Syphilis doesn’t go away just because the secondary stage symptoms have disappeared. Instead, it lurks in the body during what is called the latent, or hidden, stage of the disease. The virus lives on and antibody tests for it are positive, although there are no active symptoms.

It can still be treated at this point with penicillin, but if it isn’t treated, about 50 to 70 percent of infected people progress to tertiary syphilis. This is the stage that causes death due to complications in the skin, bones, central nervous system, heart, and blood vessels. The lesions recur at this stage and can be present for vastly varying periods of time, from as little as two years to as many as 40 years from the onset of the infection. When the lesions occur on the heart, brain, or liver, they can destroy the functioning of those organs and cause death.

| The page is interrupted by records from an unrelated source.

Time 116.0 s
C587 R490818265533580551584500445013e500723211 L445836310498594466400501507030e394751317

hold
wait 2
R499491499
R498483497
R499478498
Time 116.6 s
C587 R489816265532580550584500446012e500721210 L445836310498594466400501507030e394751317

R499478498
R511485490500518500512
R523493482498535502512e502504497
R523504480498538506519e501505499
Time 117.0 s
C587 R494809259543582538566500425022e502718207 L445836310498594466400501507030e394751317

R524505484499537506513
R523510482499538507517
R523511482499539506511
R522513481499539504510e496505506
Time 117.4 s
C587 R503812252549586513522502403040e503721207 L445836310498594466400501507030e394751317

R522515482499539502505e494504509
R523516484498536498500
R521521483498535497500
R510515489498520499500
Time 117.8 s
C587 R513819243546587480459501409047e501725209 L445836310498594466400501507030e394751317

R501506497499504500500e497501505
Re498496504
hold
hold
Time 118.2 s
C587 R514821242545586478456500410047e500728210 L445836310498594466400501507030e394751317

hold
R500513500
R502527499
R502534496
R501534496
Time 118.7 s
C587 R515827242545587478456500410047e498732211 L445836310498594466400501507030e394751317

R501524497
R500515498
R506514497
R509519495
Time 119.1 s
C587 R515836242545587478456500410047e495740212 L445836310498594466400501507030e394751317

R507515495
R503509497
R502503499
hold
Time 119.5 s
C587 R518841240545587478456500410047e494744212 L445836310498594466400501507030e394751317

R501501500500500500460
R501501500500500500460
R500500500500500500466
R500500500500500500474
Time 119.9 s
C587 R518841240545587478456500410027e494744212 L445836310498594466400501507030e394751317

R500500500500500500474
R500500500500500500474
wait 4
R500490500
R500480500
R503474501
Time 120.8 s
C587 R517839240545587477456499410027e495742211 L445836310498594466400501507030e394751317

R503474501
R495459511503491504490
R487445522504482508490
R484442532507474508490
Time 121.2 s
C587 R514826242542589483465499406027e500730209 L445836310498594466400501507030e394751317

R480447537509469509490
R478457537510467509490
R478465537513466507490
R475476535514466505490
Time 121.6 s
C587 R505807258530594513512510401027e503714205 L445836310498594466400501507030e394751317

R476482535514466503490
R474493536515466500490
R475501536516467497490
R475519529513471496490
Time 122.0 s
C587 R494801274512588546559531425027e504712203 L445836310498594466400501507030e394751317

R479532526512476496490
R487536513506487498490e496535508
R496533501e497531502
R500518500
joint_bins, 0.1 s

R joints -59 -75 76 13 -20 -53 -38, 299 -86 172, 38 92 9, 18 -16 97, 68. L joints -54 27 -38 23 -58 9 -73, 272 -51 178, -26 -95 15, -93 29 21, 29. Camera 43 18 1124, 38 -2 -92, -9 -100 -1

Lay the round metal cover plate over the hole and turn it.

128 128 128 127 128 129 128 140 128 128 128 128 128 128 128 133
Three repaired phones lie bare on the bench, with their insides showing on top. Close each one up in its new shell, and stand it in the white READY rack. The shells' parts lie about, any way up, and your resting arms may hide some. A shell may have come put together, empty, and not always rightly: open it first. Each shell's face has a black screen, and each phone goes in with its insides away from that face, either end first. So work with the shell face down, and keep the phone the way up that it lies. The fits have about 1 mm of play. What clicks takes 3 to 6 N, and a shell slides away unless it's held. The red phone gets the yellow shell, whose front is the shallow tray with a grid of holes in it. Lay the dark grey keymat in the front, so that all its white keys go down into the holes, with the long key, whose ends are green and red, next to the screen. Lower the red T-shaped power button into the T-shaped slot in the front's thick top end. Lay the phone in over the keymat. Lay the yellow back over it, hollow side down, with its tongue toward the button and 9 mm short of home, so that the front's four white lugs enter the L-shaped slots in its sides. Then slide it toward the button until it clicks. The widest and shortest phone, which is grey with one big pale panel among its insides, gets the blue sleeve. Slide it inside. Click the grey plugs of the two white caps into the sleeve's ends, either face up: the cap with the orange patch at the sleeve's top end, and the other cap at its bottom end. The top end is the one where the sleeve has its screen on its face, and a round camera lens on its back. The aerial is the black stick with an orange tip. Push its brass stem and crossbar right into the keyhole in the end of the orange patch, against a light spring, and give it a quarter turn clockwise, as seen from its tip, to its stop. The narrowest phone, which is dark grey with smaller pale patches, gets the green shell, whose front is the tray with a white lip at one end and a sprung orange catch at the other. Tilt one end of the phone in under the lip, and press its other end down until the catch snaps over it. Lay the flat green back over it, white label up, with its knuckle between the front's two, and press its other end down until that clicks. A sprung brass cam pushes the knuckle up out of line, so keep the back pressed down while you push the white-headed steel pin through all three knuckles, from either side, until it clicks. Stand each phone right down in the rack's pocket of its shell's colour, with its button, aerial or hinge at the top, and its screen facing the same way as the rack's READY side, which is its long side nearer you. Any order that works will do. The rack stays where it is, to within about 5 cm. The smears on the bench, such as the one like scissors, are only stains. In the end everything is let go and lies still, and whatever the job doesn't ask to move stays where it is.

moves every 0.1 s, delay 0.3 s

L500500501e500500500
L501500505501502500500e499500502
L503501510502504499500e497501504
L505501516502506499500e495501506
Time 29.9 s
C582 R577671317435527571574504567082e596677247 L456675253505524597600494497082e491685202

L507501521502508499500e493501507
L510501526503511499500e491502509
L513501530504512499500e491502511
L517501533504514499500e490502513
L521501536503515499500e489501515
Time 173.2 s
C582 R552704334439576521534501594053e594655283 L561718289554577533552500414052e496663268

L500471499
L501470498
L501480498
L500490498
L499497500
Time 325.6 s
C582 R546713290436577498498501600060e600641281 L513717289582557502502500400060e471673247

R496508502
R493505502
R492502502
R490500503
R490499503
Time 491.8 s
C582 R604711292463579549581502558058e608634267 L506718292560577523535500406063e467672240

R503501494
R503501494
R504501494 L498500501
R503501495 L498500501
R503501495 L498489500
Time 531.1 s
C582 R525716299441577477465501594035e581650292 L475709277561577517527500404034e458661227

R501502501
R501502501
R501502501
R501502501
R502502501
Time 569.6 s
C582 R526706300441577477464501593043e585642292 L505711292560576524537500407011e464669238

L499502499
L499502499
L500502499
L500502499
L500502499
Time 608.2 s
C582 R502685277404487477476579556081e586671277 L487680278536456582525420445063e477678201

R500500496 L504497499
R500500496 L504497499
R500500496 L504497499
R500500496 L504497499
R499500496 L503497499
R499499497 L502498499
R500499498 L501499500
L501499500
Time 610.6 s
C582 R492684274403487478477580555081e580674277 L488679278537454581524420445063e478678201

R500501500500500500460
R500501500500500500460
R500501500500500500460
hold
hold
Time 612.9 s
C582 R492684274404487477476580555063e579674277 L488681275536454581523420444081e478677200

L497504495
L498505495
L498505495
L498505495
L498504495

Neurosyphilis, that is, disease that affects the central nervous system, causing eye or hearing problems, cranial nerve palsies, or symptoms of meningitis (brain inflammation), can occur at any stage. It is treated with penicillin and requires an examination of the spinal fluid every six months to look for evidence of disease activity. If there are antibodies still present after two years, then retreatment has to be considered.

If a pregnant woman has syphilis, her fetus can be infected in the womb, and the baby can be born with syphilis. Most infected babies have no clinical evidence of disease at birth, but soon develop a runny nose and a widespread rash.

Treatment involves consideration of the mother’s health status and what treatment she received during pregnancy, it requires careful follow-up and serologic testing, and it depends on careful diagnosis of the infant.